Basically, you configure an Application in Cloudflare, and set a Policy that only accepts 1 email address: yours. Then apply this to a hostname like router.domain.com. Lastly, you create a host in NPM so that it knows where to point you.

Now, when you access router.domain.com you get asked for your email address (a page from Cloudflare) even before reaching your router admin panel. You get send a one-time code to your email, which when entered redirects you to the router admin panel.

A double-login process, if you will. Where only you—or the people you want—have access to.

You can even have this configured on Cloudflare and NPM, and then disable the host on NPM so that this bridge only exists when you need it and for the amount of time that you need it. In other words, when you’re away and need to connect to your router at home, you visit npm.domain.com, get past the Access page, log into NPM with your credentials, find the router.domain.com host and enable it. And then you can connect to your router.

What’s ahead for me

So far, I have successfully configured and ran around 10 self hosted services at home. The process has been straight forward for most of them. The hardest ones to get right for me were Opencloud and Immich—Opencloud being the biggest PITA by far.

I ended up not using Opencloud anyway because I figured a way to expose Synology Drive on a specific port and then pointed NPM to it, so that I have access to my files on the go without relying on Quickconnect.

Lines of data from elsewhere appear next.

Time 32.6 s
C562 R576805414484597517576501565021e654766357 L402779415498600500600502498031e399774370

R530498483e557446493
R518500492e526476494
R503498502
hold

What this means is that I know I can manage pretty much anything our digital life depends on and intend to slowly migrate to self hosted alternatives as time allows.

From my experience, you only need 3 subscriptions in your life:

With the knowledge I have today, everything else can be considered a commodity. So far, I have been running all these services on 6 year old NAS running an Intel Celeron 4-core processor. And the only reason why I’m building a new one is Frigate. This means an old computer can go a long way.

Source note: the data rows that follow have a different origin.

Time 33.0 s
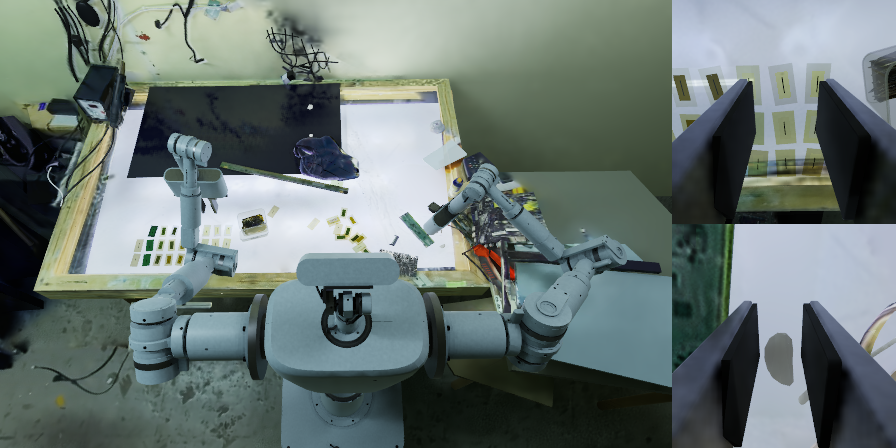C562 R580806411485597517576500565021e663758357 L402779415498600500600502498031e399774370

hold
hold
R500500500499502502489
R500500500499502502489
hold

In the future, things like shared calendars, contacts, surveillance, document archive, shared documents and spreadsheets, or even instant messaging and papers are all going to be services I’ll want to self host. The less big companies have on my family, the better.

I’m already running Forgejo, so might as well migrate all my repos to it and self host all my websites too?
The sky really is the limit. Until you realise you could also run local LLMs. Then your GPU is the limit.

Stay tuned for the upcoming server build where I will set the groundwork for this new era of my life.

Takeaways

External access feels scary until you realise you don’t actually need to open your whole local network to the world. Cloudflare Tunnels remove a lot of that anxiety.

Pointing a tunnel at a reverse proxy instead of individual services simplifies everything. One entry point, many services. No port forwarding, no static IP, no fuss.

If I can run ten services on an old Celeron NAS, chances are you can too. Self-hosting is more accessible than most people assume.